Pride and Prejudice > Chapter 33
Bookmark Pride and Prejudice, chapter 33 for future reference.
Pride and Prejudice
- by Jane Austen
More than once did Elizabeth, in her ramble within the park,
unexpectedly meet Mr. Darcy. She felt all the perverseness of
the mischance that should bring him where no one else was brought,
and, to prevent its ever happening again, took care to inform him
at first that it was a favourite haunt of hers. How it could occur
a second time, therefore, was very odd! Yet it did, and even a
third. It seemed like wilful ill-nature, or a voluntary penance,
for on these occasions it was not merely a few formal inquiries
and an awkward pause and then away, but he actually thought it
necessary to turn back and walk with her. He never said a great
deal, nor did she give herself the trouble of talking or of
listening much; but it struck her in the course of their third
rencontre that he was asking some odd unconnected questions — about
her pleasure in being at Hunsford, her love of solitary walks, and
her opinion of Mr. and Mrs. Collins's happiness; and that in
speaking of Rosings and her not perfectly understanding the house,
he seemed to expect that whenever she came into Kent again she
would be staying there too. His words seemed to imply it. Could
he have Colonel Fitzwilliam in his thoughts? She supposed, if he
meant anything, he must mean an allusion to what might arise in
that quarter.
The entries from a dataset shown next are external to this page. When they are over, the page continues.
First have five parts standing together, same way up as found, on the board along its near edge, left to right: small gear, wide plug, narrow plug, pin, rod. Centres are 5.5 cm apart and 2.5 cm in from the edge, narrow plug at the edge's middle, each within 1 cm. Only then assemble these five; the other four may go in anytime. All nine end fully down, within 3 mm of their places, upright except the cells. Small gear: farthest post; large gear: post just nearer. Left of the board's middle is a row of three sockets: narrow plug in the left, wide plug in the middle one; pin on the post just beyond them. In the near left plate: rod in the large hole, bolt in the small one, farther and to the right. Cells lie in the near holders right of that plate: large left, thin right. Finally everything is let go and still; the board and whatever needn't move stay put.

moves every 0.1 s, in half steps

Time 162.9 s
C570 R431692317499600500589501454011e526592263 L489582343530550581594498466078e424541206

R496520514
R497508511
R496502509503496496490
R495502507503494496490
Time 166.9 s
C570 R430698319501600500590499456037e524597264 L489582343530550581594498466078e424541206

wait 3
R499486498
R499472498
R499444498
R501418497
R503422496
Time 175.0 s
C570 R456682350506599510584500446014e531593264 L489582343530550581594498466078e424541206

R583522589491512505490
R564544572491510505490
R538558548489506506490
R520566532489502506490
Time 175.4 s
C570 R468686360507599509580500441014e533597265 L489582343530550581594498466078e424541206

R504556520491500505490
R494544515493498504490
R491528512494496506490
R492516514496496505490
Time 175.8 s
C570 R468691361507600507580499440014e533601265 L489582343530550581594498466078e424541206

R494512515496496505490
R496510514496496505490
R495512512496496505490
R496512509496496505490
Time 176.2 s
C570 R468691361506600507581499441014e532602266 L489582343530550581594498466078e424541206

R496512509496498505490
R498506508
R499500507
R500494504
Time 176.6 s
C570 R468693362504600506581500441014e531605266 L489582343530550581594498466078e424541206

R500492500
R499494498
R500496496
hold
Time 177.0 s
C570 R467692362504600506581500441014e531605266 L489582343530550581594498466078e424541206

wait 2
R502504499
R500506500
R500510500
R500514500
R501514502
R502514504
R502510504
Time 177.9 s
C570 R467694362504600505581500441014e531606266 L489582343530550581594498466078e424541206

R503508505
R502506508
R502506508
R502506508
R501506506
It distressed her a little, and she was quite glad
to find herself at the gate in the pales opposite the Parsonage.
She was engaged one day as she walked, in perusing Jane's last
letter, and dwelling on some passages which proved that Jane
had not written in spirits, when, instead of being again surprised
by Mr. Darcy, she saw on looking up that Colonel Fitzwilliam
was meeting her. Putting away the letter immediately and
forcing a smile, she said:
"I did not know before that you ever walked this way."
"I have been making the tour of the park," he replied, "as I
generally do every year, and intend to close it with a call at the
Parsonage. Are you going much farther?"
"No, I should have turned in a moment."
And accordingly she did turn, and they walked towards the
"Do you certainly leave Kent on Saturday?" said she.
"Yes — if Darcy does not put it off again. But I am at his
disposal. He arranges the business just as he pleases."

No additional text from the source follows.